Although this study did not primarily aim to compare the performance of disproportionality analysis models and methods, it supplements the knowledge on this topic. Importantly, we observed very similar results between frequentist and Bayesian methods, in accordance with some previous studies (Candore et al., 2015; Pham et al., 2019). This might indicate that our results could be generalized to other methods. In addition, we found comparable performance between four models: all suspect reports included, limiting reports from a given country, including only reports by health professionals, and including only serious cases, with a lower proportion of misclassified SDR when using the first two methods. In contrast, models restricting comparison to a given therapeutic area, including only cases reported within 5 years of drug approval, or including concomitant reports, were inferior whatever the method. An earlier study conducted by Seabroke et al. likewise showed an appreciable benefit associated with subgrouping by reporter qualification or by country of origin, but little advantage using severity (Seabroke et al., 2016). This discrepancy might be explained by a slightly different definition of a positive signal (subgroup analyses were examined in each strata and a SDR was found significant if the criteria were met in any of the strata). In 2013 Harpaz et al. compared the performances of several disproportionality methods using the FDA adverse event reporting database using the same reference set (Harpaz et al., 2013).
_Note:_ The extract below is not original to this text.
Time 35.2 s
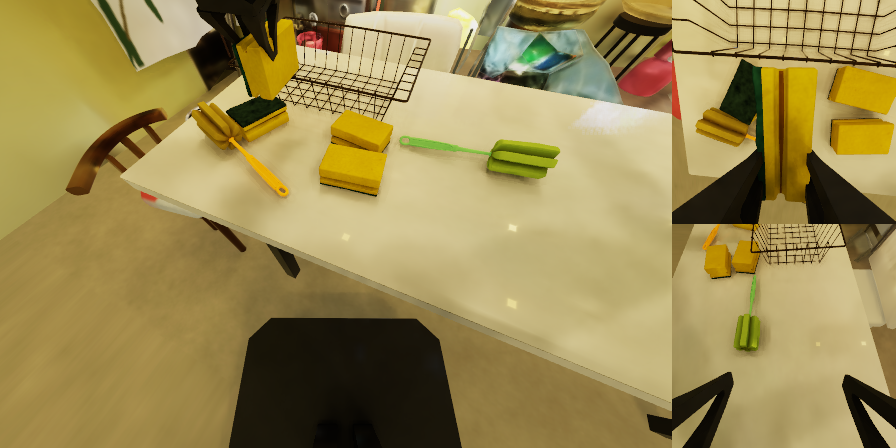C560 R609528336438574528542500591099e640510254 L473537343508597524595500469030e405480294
They also found a better specificity than sensitivity of the reported odds ratio but the overall performances were inferior to those in our study. That may be due to the greater number of cases included in our study (21 million vs. 5 million) and broader definitions of outcomes, consistent with other studies that found higher performances using larger databases and similar event definitions (Reich et al., 2013; Caster et al., 2020).
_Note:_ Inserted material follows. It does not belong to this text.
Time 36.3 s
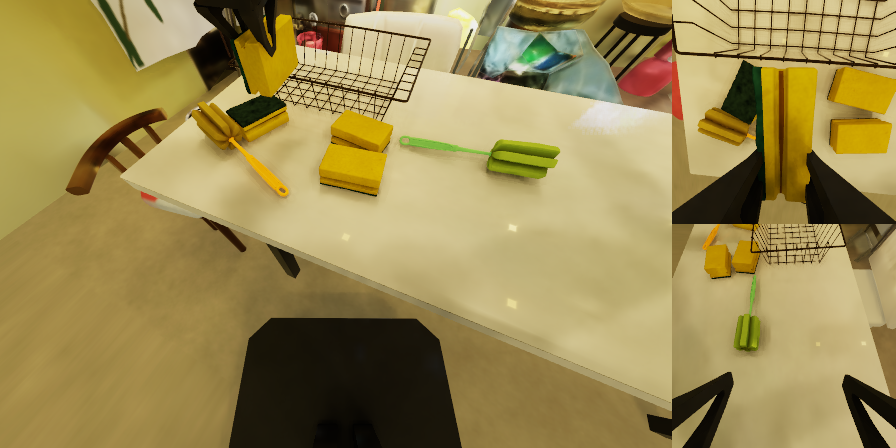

Our study had some limitations. The reference dataset used here is one of the largest to date that incorporates both SPCs and evidence from literature reviews. However, Hauben et al. suggested that a small part of false drug-event pairs may be misclassified, which could impact the performances of disproportionality analyses (Hauben et al., 2016). Nonetheless, the comparisons between models and methods are unlikely to have been affected by this bias. Moreover, to standardize the models we had to make choices (e.g. 5 year after drug approval for model 6, United States country for model 2 or defining the therapeutic area by the ATC level 3 in model 4). These standardized definitions may not be relevant for some drug-event pairs (e.g. for drugs not commercialized in the United States or belonging to an heterogenous ATC class) and have to be further adapted to the nature of the studied drug and ADR. The findings of our study may not be generalizable to other databases due to differences related to the database background and the medical products covered. Nevertheless, several studies have highlighted the similitudes and overlaps between SDR found from pharmaceutical company databases and international pharmacovigilance databases (Candore et al., 2015; Vogel et al., 2020). Finally, while it can be assumed that the results are applicable to other drug events pairs, the predicted probabilities calculated in this study are not extrapolable.

Conclusion

To conclude, this study shows the wide variability of disproportionality analysis results depending on the method and model specifications, thus opening the door for selective reporting of results. We therefore advocate for the pre-registration of protocols and the presentation of a set of secondary and sensitivity analyses instead of a unique result to limit reporting bias and because variability in the results may reflect the likelihood of a signal being a true adverse drug reaction.